It appears that this is related to a commit backported by RHEL: https://github.com/systemd-rhel/rhel-7/commit/273d69011bf2a8abfcef71e33e6b6ae3323dfc34
This change appears to make it so that if any child processes exit (generating SIGCHLD) before we send our startup notification to systemd, systemd will mark the unit as failed and send termination signals to all the remaining child processes. There is also something else going on relating to the service_notify_cgroup_empty_event
that's triggered by the sigchld handler, but I haven't bothered to track that down.
I think the --docker
flag comes into play because we start forking things sooner when we don't have to wait for containerd to start up. Since we do a fair bit of forking out to subshells during various parts of our startup, we will either need to move the startup notification earlier in startup (which reduces its usefulness) or just switch to type=exec
.
Summary of findings:
We believe that the change https://github.com/systemd-rhel/rhel-7/commit/273d69011bf2a8abfcef71e33e6b6ae3323dfc34#diff-88a01402a6feb6c8a13f32a718325c7fdbdd4ca47de52b147ff75eaace8e1903R2568 here is causing us problems, due to the way we handle the way we live under the various cgroups.

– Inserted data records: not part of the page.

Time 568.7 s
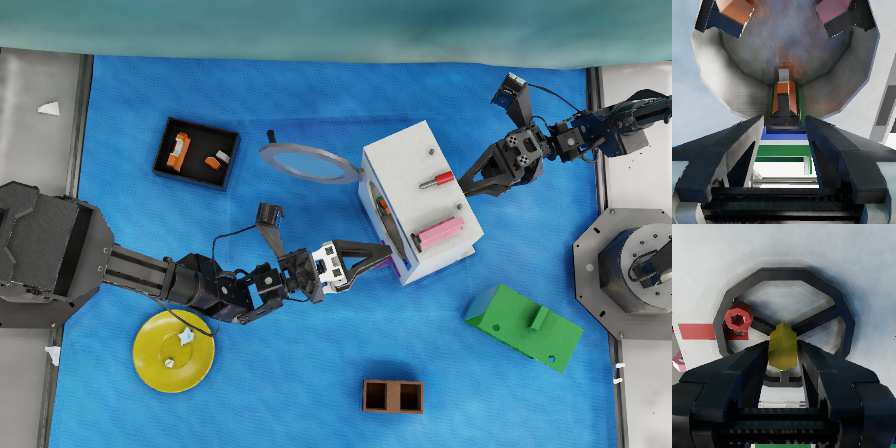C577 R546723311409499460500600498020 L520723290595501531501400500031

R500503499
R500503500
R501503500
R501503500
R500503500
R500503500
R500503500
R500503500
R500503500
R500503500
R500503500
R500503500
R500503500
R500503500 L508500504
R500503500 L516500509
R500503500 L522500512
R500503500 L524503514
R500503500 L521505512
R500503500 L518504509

When we initially start, the k3s
process lives under /system.slice/k3s.service
. We eventually will end up living under /systemd/system.slice
(i.e. we move). In the case of --docker
, this leaves the k3s.service
slice empty, hence triggering the cgroup is empty
messages. When we start our own containerd
, the various containers continue to live under the k3s.service
cgroup, hence systemd
sees that it is not empty and doesn't nix the main process. Note that we only move when we start the agent -- this is why --disable-agent
allows a successful startup.
This seems to only matter when we are calling SdNotify
, i.e. if we call SdNotify
early on enough that we haven't yet moved, systemd
will be happy and transition us to the Running
state. If we are too late and have already moved, systemd
says cgroup is empty
and kills our process.
https://github.com/rancher/k3s/blob/master/pkg/daemons/agent/agent.go#L197 is of note
Instead of changing the way we are operating under cgroups (i.e. changing existing behavior), I will open a PR to change Type=notify
to Type=exec
and we can visit using systemd notifications again later on.

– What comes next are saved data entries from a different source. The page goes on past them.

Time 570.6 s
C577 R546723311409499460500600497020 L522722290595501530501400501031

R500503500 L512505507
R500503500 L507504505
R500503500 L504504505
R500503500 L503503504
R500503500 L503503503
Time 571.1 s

To be clear - the cgroup move has something to do with the kubelet, which is why running with --disable-agent
also works - it prevents the server starting the kubelet and in turn vacating the cgroup. We only ever used type=notify
for server, probably because we ran into similar problems on agents.

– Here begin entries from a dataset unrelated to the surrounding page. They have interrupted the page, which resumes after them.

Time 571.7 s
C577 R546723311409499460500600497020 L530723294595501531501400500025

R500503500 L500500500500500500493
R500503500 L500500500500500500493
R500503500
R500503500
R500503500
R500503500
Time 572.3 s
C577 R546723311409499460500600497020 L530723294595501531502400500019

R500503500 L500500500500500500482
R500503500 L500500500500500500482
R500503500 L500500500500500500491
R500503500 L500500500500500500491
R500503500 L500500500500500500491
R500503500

Possibly related: https://github.com/rancher/k3s/issues/2502
More context: systemd for EL7 appears to be missing the commit/PR that came out of https://github.com/systemd-rhel/rhel-8/commit/3c751b1bfaf734db09256a5631f1f9ce75cf0d35 (which makes sense because it was introduced past systemd 233
EL8 is running systemd 239
which includes this: https://github.com/systemd-rhel/rhel-8/commit/3c751b1bfaf734db09256a5631f1f9ce75cf0d35
Filed an upstream issue with Red Hat on this here: https://bugzilla.redhat.com/show_bug.cgi?id=1900877
I believe that https://github.com/systemd-rhel/rhel-8/commit/3c751b1bfaf734db09256a5631f1f9ce75cf0d35 just coincidentally mitigated an otherwise unsupported behavior of k3s with regards to how it manipulates the cgroup hierarchy for a service managed by systemd.
k3s basically escapes the systemd-managed cgroup by moving the controll process from /system.slice/k3s.service
to /systemd/system.slice/k3s.service
. It's not too surprising that this would confuse systemd and cause weird behaviour such as nixing the control PID or not terminating all processes on shutdown.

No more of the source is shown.